M32 notes: AI support desk and AIOps (the one idea)

The one idea: operations support is where you both run AI and use AI to keep the lights on. The support desk takes two streams, tickets from humans and alerts from machines, and makes each one manageable: classify and route every ticket under a promise (an SLA), and collapse every alert storm into the few real incidents underneath. The trick that keeps it safe is humility: when the classifier is unsure, a human decides; when one cause fires forty alerts, you page once.

1. Two inboxes, one desk

Stream	Looks like	What the desk must do
Tickets (humans)	"it's down", "how do I…", "the answer was wrong"	triage → route → answer within an SLA
Alerts (machines)	40 pages from one outage	correlate into incidents → hand to M31

Both are floods. Untriaged, they bury the signal: the sev1 outage sits behind a password question, and the real incident hides inside forty duplicate pages. The desk's job is to impose order so humans spend attention where it matters.

2. Triage = classify + confidence

triage() reads a ticket and assigns a severity (sev1/2/3) and a confidence. In production the classifier is an LLM (the prompting of M5, the tool/agent of M9); here it is deterministic keyword rules so the lab is reproducible and testable. The shape is what matters, and it is the same either way: text in, a label and a confidence out.

The confidence is not decoration. It is the difference between a desk that helps and one that confidently mis-routes. A clear "the whole app is down" scores high; a vague "something feels off" scores low.

3. The confidence gate: when unsure, ask a human

route() checks the confidence first. Below the threshold it refuses to auto-route and sends the ticket to human triage. This is the same human-in-the-loop principle as the approval gate in M22, applied to classification: an automated decision you are not sure of is one a person should make. A desk that auto-acts on shaky labels is worse than no automation, because it is confidently wrong at scale.

4. Routing, tiers, and SLAs

Once trusted, severity decides two things:

Severity	Tier (first response)	SLA (time to first response)
sev1	L2	15 min
sev2	L2	60 min
sev3	L1	4 hours

Tiers are depth of expertise: L1 front-line (common how-tos), L2 technical (real bugs), L3 engineering/escalation. The SLA is the promise to the user about when, not whether. The SLA is what turns "we'll get to it" into something you can measure and be held to.

5. Escalation: nothing rots in a queue

sla_check() compares how long a ticket has waited to its SLA. Past the deadline it escalates one tier up the ladder (L1→L2→L3). Escalation is the safety net: it guarantees that a ticket nobody picked up does not silently age out, it becomes someone more senior's problem before the user gives up.
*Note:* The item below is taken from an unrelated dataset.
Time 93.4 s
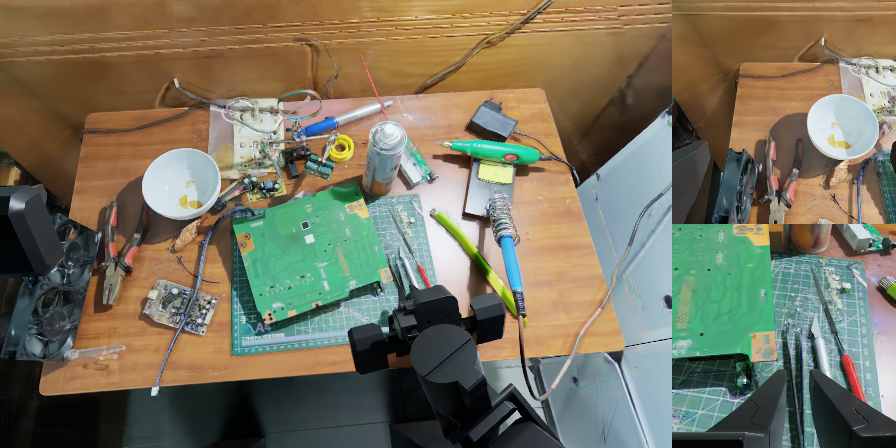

Analogy. The desk is a hospital emergency room. Triage is the nurse at the door deciding who is critical and who can wait, and saying "I'm not sure, let me get a doctor" when a case is unclear (the confidence gate). The SLA is the target wait time on the wall. Escalation is calling the attending physician when a patient has waited too long. AIOps is realizing that twelve people who arrived together from one car crash are one incident, not twelve.

6. AIOps: page on causes, not symptoms

The machine inbox has the opposite problem: not too vague, too loud. One model-provider outage trips the error-rate alert, the latency alert, and the health-check alert, on every replica, every minute. correlate() groups alerts that share a cause signature (same service + symptom) and fall within a short time window into one incident. In the demo, 40 alerts become 5 incidents, an 88% cut in pages, and the two model-api 5xx flares stay separate because they are far apart in time (a fresh incident, not the old one).

This is the entire premise of AIOps: use simple correlation (or, fancier, learned similarity) to turn noise into signal. Each correlated incident is exactly what M31 opens, triages, and runs a runbook against, the two modules are the two ends of one pipeline.

7. Putting it together

demo_mock.py: five tickets are triaged (the vague one drops to a human), routed under SLAs, and the one that waited too long escalates; then a 40-alert storm correlates down to a few incidents. The desk turned two floods into a short, prioritized, trustworthy list, which is the whole point of operations support: keep human attention on the things that actually need it.

Words you will hear

Triage, severity (sev1/2/3), confidence / confidence gate, support tier (L1/L2/L3), SLA (service-level agreement), escalation, handoff / human-in-the-loop, AIOps, alert correlation / deduplication, noise reduction, alert fatigue. Full definitions in the glossary.